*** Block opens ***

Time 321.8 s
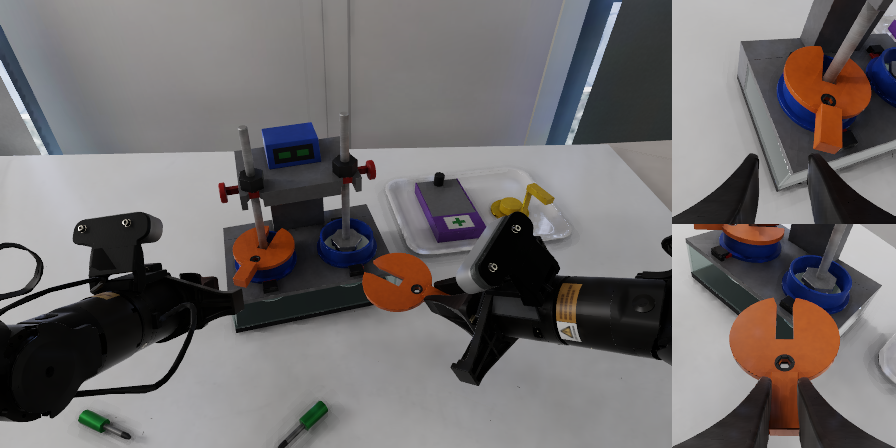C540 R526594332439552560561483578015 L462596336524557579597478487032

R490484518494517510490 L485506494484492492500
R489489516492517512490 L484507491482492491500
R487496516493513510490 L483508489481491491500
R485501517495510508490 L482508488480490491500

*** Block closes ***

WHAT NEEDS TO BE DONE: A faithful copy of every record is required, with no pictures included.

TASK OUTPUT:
Time 321.8 s
C540 R526594332439552560561483578015 L462596336524557579597478487032

R490484518494517510490 L485506494484492492500
R489489516492517512490 L484507491482492491500
R487496516493513510490 L483508489481491491500
R485501517495510508490 L482508488480490491500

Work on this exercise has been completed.